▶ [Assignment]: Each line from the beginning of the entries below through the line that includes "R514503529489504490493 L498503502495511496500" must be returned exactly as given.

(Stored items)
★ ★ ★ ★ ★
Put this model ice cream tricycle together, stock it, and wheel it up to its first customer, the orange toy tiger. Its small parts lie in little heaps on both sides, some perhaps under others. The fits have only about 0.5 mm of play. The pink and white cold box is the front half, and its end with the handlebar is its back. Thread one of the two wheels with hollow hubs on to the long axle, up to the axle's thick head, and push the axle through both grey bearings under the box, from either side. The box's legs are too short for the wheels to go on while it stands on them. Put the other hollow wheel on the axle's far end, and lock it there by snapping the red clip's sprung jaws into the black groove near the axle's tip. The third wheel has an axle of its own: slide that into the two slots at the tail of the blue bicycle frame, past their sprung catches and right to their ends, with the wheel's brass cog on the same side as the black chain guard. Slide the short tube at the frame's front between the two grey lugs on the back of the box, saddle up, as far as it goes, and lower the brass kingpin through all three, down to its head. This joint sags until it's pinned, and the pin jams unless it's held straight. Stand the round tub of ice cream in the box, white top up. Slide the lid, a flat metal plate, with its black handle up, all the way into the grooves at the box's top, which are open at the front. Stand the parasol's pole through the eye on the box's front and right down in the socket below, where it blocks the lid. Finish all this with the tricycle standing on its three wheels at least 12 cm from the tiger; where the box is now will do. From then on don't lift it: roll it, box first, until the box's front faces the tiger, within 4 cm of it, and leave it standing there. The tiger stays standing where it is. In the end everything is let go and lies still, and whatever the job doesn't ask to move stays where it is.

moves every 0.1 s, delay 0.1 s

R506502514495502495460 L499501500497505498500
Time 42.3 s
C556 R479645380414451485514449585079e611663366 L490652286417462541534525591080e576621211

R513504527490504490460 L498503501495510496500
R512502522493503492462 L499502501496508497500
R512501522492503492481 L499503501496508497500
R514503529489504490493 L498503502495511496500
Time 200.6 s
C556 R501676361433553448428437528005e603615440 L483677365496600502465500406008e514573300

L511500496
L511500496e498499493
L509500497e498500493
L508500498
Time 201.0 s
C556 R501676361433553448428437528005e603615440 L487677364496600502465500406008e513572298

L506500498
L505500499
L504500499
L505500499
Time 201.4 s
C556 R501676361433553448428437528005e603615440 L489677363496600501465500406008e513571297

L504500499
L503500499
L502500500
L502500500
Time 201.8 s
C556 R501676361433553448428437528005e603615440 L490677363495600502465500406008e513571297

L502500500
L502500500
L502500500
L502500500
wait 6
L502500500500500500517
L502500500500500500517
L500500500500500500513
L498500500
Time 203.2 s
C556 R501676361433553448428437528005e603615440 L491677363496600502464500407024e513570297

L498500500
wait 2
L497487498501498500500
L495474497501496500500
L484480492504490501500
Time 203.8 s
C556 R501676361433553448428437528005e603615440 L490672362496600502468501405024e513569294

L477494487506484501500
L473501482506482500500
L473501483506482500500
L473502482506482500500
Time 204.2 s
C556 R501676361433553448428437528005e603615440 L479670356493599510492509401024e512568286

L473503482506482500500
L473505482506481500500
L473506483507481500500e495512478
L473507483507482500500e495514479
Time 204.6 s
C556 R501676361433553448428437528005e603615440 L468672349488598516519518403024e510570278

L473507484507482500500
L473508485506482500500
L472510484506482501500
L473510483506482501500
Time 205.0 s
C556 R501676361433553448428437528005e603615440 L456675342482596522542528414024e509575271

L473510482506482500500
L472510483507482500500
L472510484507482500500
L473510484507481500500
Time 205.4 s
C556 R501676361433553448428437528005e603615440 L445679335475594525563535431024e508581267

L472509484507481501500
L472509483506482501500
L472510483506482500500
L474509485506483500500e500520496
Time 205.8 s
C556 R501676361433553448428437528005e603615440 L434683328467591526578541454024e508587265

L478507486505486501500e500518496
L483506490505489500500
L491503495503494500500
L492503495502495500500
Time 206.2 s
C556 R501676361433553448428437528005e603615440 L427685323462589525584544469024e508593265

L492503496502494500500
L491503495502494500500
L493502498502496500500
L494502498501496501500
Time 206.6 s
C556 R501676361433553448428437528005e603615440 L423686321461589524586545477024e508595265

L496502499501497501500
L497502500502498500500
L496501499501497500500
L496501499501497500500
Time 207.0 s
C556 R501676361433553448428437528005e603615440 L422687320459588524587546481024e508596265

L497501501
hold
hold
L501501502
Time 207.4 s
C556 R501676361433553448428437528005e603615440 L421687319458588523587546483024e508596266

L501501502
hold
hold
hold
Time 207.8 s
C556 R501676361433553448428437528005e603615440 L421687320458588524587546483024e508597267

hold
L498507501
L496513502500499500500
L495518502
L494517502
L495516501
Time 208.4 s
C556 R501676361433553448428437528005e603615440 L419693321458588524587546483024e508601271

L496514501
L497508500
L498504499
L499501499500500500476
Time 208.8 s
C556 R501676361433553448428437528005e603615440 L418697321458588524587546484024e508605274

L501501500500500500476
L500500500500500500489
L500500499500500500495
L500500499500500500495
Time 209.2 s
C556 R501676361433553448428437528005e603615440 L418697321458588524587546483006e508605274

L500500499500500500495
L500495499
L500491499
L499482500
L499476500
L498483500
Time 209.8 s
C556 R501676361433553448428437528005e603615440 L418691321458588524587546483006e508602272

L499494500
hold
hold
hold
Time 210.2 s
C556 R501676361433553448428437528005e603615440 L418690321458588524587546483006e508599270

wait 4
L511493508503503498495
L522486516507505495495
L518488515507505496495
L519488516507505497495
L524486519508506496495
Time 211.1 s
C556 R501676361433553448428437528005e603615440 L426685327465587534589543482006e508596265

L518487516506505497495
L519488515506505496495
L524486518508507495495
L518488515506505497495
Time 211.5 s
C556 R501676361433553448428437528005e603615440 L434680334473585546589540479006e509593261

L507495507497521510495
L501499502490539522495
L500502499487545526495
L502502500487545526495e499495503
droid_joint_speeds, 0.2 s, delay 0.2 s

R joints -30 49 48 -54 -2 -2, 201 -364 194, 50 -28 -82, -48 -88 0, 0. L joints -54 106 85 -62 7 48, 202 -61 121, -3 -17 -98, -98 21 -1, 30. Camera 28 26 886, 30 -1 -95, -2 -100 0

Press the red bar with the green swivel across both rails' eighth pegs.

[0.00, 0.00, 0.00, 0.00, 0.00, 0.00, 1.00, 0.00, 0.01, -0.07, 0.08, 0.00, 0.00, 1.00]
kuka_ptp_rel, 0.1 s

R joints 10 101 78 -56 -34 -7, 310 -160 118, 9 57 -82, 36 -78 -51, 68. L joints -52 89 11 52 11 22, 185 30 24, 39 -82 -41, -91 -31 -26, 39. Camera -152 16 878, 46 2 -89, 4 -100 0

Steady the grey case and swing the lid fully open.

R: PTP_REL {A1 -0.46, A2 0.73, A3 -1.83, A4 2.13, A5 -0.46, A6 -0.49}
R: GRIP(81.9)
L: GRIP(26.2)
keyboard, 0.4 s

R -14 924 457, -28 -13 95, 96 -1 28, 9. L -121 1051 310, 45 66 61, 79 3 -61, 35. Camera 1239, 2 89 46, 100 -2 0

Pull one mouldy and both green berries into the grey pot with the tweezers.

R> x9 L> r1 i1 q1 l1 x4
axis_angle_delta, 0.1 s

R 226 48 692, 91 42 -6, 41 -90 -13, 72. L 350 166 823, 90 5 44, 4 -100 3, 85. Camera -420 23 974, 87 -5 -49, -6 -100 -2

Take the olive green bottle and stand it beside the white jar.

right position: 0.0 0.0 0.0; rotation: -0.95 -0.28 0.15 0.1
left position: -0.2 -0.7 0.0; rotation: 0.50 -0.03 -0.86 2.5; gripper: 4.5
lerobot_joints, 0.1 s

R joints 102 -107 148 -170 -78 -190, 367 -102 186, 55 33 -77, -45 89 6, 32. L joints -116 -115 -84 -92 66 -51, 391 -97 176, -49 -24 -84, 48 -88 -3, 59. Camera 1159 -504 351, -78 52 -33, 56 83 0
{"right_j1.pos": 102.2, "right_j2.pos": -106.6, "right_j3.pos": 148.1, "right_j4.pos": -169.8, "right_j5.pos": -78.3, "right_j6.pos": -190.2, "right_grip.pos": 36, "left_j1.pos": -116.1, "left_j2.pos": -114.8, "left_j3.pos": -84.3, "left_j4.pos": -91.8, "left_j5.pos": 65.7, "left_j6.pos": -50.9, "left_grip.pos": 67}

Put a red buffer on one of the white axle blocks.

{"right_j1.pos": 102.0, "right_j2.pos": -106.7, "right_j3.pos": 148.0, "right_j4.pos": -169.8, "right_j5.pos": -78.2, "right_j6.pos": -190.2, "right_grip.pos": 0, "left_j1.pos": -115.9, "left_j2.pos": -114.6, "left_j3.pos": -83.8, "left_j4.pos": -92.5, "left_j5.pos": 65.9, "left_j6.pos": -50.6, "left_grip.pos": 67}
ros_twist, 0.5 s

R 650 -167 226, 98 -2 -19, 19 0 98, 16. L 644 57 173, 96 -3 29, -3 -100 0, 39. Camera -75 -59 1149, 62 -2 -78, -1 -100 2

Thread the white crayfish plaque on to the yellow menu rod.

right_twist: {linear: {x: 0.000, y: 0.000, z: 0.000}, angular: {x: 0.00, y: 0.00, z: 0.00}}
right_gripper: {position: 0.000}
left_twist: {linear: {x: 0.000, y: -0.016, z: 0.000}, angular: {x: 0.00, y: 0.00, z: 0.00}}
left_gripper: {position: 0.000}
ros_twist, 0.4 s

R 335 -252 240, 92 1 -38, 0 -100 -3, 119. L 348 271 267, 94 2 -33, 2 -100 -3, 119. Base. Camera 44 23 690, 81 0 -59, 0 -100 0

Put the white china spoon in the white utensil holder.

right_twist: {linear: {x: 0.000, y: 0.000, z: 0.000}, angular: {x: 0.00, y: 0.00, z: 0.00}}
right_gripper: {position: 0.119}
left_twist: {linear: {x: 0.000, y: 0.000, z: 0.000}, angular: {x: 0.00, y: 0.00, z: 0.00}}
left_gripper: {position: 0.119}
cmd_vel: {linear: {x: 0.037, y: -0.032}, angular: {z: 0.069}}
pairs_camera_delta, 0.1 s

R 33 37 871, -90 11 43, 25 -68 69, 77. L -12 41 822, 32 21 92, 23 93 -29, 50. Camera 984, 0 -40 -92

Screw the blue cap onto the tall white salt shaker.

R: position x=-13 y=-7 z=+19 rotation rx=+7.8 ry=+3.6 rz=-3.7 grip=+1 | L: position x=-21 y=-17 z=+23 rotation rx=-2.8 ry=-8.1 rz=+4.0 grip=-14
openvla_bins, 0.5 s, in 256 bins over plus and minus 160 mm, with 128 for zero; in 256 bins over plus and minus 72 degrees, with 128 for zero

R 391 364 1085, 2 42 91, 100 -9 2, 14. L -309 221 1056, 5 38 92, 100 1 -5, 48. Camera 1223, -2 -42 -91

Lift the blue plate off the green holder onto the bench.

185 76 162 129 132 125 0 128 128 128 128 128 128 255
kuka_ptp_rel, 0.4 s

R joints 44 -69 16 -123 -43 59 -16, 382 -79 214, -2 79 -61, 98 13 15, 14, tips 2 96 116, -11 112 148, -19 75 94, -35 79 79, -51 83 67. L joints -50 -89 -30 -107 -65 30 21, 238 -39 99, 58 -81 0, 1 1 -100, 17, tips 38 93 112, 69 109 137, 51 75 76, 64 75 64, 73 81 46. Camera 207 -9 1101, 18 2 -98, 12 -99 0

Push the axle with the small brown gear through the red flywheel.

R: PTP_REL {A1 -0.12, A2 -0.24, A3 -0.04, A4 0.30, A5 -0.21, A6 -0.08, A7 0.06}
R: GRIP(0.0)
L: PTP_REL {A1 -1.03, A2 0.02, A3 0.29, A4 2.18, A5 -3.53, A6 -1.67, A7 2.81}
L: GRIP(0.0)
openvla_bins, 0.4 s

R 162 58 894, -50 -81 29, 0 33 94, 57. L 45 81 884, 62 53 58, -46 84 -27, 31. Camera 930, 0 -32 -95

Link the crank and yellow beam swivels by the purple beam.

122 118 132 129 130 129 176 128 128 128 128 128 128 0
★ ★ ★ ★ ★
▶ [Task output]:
Put this model ice cream tricycle together, stock it, and wheel it up to its first customer, the orange toy tiger. Its small parts lie in little heaps on both sides, some perhaps under others. The fits have only about 0.5 mm of play. The pink and white cold box is the front half, and its end with the handlebar is its back. Thread one of the two wheels with hollow hubs on to the long axle, up to the axle's thick head, and push the axle through both grey bearings under the box, from either side. The box's legs are too short for the wheels to go on while it stands on them. Put the other hollow wheel on the axle's far end, and lock it there by snapping the red clip's sprung jaws into the black groove near the axle's tip. The third wheel has an axle of its own: slide that into the two slots at the tail of the blue bicycle frame, past their sprung catches and right to their ends, with the wheel's brass cog on the same side as the black chain guard. Slide the short tube at the frame's front between the two grey lugs on the back of the box, saddle up, as far as it goes, and lower the brass kingpin through all three, down to its head. This joint sags until it's pinned, and the pin jams unless it's held straight. Stand the round tub of ice cream in the box, white top up. Slide the lid, a flat metal plate, with its black handle up, all the way into the grooves at the box's top, which are open at the front. Stand the parasol's pole through the eye on the box's front and right down in the socket below, where it blocks the lid. Finish all this with the tricycle standing on its three wheels at least 12 cm from the tiger; where the box is now will do. From then on don't lift it: roll it, box first, until the box's front faces the tiger, within 4 cm of it, and leave it standing there. The tiger stays standing where it is. In the end everything is let go and lies still, and whatever the job doesn't ask to move stays where it is.

moves every 0.1 s, delay 0.1 s

R506502514495502495460 L499501500497505498500
Time 42.3 s
C556 R479645380414451485514449585079e611663366 L490652286417462541534525591080e576621211

R513504527490504490460 L498503501495510496500
R512502522493503492462 L499502501496508497500
R512501522492503492481 L499503501496508497500
R514503529489504490493 L498503502495511496500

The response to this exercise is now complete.